On the surface, 2013 should be a more traumatic for a year, more than 2012 years of 17 countries of the single currency.
Great financial situation has improved, the European central bank pledged to keep the euro at all costs. Deep in debt peripheral countries bond yields sharply decline, the bank financing pressure to ease up, the stock market.
The southern edge of the eurozone countries have made great progress in reducing their budget and trade deficits. They are no longer way of life, make ends meet. They also introduced a politically sensitive structure reform, especially to make their Labour markets more agile.
However, demand is likely to remain weak and unemployment, has reached a record 11.8%, is expected to rise further before it comes down. Recovery will be slow.
"They have to take the medicine, but they won't jump down from the bed, and said:" Sebastian Barnes in Paris, the organization for economic cooperation and development.
"The question is set up a bridge, two or three years in the future, when you put the right policies, but they don't bearing fruit. Management public expectations, so this is a problem," Barnes, rich consultant national BBS's chief economist.
Risks remain
Belem berger's bank said, all forward-looking indicators, this year spring restorative growth, should further reduce the euro area's fiscal deficit amount less than 2.5% of GDP in 2013. It stands in the last year about 3.4%, down from 4.1% in 2011.
More important is, Italy, Spain, Portugal, Ireland and Greece in the merger of the current account deficit in 2012, estimates that 1.5% of gross domestic product, from 7% in 2008, and looking forward to this year, to balance the external account.
However, the bank's chief economist holger shi meters ding said, a single currency is not out.
"Despite the impressive progress, serious risks remain., the euro area need to growth, the main market in foreign political patience, stay at home, of course," he said in a report.

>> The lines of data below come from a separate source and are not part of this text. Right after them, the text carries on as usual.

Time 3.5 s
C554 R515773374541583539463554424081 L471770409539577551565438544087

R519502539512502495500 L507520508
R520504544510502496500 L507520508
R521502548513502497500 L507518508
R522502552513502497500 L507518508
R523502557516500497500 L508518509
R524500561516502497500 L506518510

A lingering concern is that the economy of the euro area's mistake is to pass what Barnes of so-called "bad to balance".
Therefore, although the export growth played an important role, has set up a file in the periphery of the improvement of the current account mainly by cutting down on imports.
Relative wage costs reduce brings "internal devaluation" - only the depreciation of the circumstances, the exchange rate flexibility - so far is designed out of proportion, through the wage growth slowed, rising unemployment, not.
Ireland is a notable exception - this is the euro area outside of the UK - Barnes said, there are encouraging signs in other places, such as in Spain.
However, the Italian, almost did not touch the wage negotiation system. "But the problem is, wages impact in the front of the productive forces," he said.
LET 'S GET structure
Gilles MOEC, deutsche bank in London's economists, also worried about Italy. Italy has its government deficit control, but MOEC see a growing employment suspension, "he said what sign is very slow, financial crisis, since the outbreak of the private sector to flat the scale.
Reflecting on the rise, in Italy's employees' compensation a percentage of enterprise value increased from 52.5% in 2007 to 57.7%.
On the contrary, in Spain, 25% unemployment rate is more than twice as tall as Italy, salary share over the same period fell by 64.7% to 55.9%.
To balance, in short, is far from complete. This is the real creditor nation. Germany's current-account surplus is to stay in a high 6% of GDP, reflecting the weak investment and consumption.
Goldman Sachs (outlined in yesterday) tried to measure the progress made in ironing update its estimate need real exchange rate change of the national debt in net imbalance - total annual current account deficits and surpluses results - back to the broad balance.
In Greece, Portugal and Spain's current-account improvement, now need a inflation factor adjusted depreciation is 8 to 10%, lower than the first two years, Goldman sachs estimates.
And the rest of the adjustment is still huge - about 25% to 30% of the cases, the Spanish about 15% - 25%, not only in Greece and Portugal, but in France, the employers and the union agreed to bag Labour market reforms to restore competitiveness.
By the way, Germany, need a real appreciation of 15% - 25%.
, Goldman sachs said, high unemployment and low wages, but structural reform provides a less painful to rebalance path.
Switch resources domestic department, such as buildings, in Spain and France public service export will reduce need more real exchange rate depreciation.
Goldman sachs economists "wrote:" but, use this reform is not painless: stand in their current privilege of vested interest groups political capital potential loss, prevent politicians, implement the necessary reforms. This is still the right, in the majority of peripheral, in France and Germany, LASSE Holboell nelson.
Barnes and organization for economic cooperation and development said, all countries can do much, but in large economies, including France and Germany, the lack of reform is a particularly notable.
Organization for economic cooperation and development studies show that received wisdom instead, structural reform made positive results, in a year or two years, especially by promoting investment and employment. This, in turn influence public opinion.